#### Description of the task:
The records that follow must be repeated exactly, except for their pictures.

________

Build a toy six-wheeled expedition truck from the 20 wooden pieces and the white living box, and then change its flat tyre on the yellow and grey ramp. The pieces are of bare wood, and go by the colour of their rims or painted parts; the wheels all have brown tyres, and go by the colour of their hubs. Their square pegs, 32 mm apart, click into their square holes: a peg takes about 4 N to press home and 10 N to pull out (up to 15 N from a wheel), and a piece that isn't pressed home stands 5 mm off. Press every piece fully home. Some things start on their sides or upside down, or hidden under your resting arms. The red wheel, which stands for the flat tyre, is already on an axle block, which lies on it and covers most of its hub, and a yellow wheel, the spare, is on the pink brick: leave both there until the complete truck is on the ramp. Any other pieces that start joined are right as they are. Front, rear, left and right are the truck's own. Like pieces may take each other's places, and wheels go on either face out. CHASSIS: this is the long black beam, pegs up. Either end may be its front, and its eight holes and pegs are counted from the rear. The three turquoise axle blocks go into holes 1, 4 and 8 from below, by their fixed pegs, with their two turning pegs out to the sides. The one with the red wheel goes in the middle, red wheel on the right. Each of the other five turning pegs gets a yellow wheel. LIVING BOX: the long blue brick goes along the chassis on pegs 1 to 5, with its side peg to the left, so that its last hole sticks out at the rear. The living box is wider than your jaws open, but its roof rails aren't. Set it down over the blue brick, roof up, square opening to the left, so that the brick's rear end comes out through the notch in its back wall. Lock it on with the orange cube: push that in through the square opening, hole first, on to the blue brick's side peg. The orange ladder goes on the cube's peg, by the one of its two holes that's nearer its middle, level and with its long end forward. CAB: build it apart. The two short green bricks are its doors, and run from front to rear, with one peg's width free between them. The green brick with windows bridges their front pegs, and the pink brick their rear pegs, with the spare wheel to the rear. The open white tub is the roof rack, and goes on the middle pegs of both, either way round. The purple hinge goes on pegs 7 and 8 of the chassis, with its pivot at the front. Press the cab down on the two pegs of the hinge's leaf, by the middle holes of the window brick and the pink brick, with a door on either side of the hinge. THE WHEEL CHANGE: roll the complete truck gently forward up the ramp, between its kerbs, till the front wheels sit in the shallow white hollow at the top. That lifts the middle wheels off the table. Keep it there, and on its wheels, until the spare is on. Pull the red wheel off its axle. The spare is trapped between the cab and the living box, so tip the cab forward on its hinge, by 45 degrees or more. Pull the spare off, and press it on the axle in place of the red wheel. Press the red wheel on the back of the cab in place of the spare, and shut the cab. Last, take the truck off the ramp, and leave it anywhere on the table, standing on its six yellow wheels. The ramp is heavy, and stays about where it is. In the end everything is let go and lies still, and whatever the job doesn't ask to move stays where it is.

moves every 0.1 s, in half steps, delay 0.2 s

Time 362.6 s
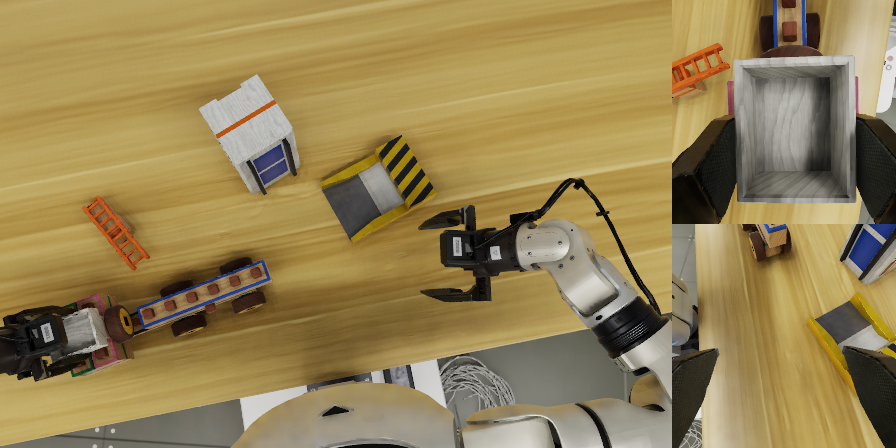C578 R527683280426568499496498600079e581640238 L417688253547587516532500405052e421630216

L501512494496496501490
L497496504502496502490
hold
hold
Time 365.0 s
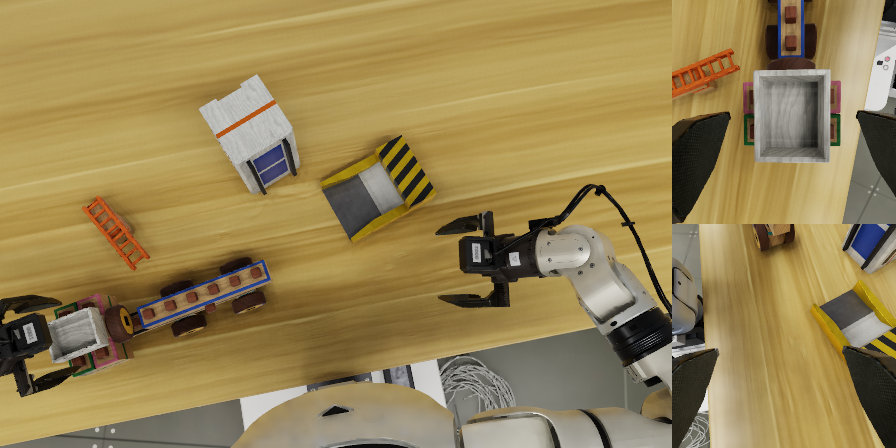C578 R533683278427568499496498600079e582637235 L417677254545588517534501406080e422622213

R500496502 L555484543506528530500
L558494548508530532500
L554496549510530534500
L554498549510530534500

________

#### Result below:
Build a toy six-wheeled expedition truck from the 20 wooden pieces and the white living box, and then change its flat tyre on the yellow and grey ramp. The pieces are of bare wood, and go by the colour of their rims or painted parts; the wheels all have brown tyres, and go by the colour of their hubs. Their square pegs, 32 mm apart, click into their square holes: a peg takes about 4 N to press home and 10 N to pull out (up to 15 N from a wheel), and a piece that isn't pressed home stands 5 mm off. Press every piece fully home. Some things start on their sides or upside down, or hidden under your resting arms. The red wheel, which stands for the flat tyre, is already on an axle block, which lies on it and covers most of its hub, and a yellow wheel, the spare, is on the pink brick: leave both there until the complete truck is on the ramp. Any other pieces that start joined are right as they are. Front, rear, left and right are the truck's own. Like pieces may take each other's places, and wheels go on either face out. CHASSIS: this is the long black beam, pegs up. Either end may be its front, and its eight holes and pegs are counted from the rear. The three turquoise axle blocks go into holes 1, 4 and 8 from below, by their fixed pegs, with their two turning pegs out to the sides. The one with the red wheel goes in the middle, red wheel on the right. Each of the other five turning pegs gets a yellow wheel. LIVING BOX: the long blue brick goes along the chassis on pegs 1 to 5, with its side peg to the left, so that its last hole sticks out at the rear. The living box is wider than your jaws open, but its roof rails aren't. Set it down over the blue brick, roof up, square opening to the left, so that the brick's rear end comes out through the notch in its back wall. Lock it on with the orange cube: push that in through the square opening, hole first, on to the blue brick's side peg. The orange ladder goes on the cube's peg, by the one of its two holes that's nearer its middle, level and with its long end forward. CAB: build it apart. The two short green bricks are its doors, and run from front to rear, with one peg's width free between them. The green brick with windows bridges their front pegs, and the pink brick their rear pegs, with the spare wheel to the rear. The open white tub is the roof rack, and goes on the middle pegs of both, either way round. The purple hinge goes on pegs 7 and 8 of the chassis, with its pivot at the front. Press the cab down on the two pegs of the hinge's leaf, by the middle holes of the window brick and the pink brick, with a door on either side of the hinge. THE WHEEL CHANGE: roll the complete truck gently forward up the ramp, between its kerbs, till the front wheels sit in the shallow white hollow at the top. That lifts the middle wheels off the table. Keep it there, and on its wheels, until the spare is on. Pull the red wheel off its axle. The spare is trapped between the cab and the living box, so tip the cab forward on its hinge, by 45 degrees or more. Pull the spare off, and press it on the axle in place of the red wheel. Press the red wheel on the back of the cab in place of the spare, and shut the cab. Last, take the truck off the ramp, and leave it anywhere on the table, standing on its six yellow wheels. The ramp is heavy, and stays about where it is. In the end everything is let go and lies still, and whatever the job doesn't ask to move stays where it is.

moves every 0.1 s, in half steps, delay 0.2 s

Time 362.6 s
C578 R527683280426568499496498600079e581640238 L417688253547587516532500405052e421630216

L501512494496496501490
L497496504502496502490
hold
hold
Time 365.0 s
C578 R533683278427568499496498600079e582637235 L417677254545588517534501406080e422622213

R500496502 L555484543506528530500
L558494548508530532500
L554496549510530534500
L554498549510530534500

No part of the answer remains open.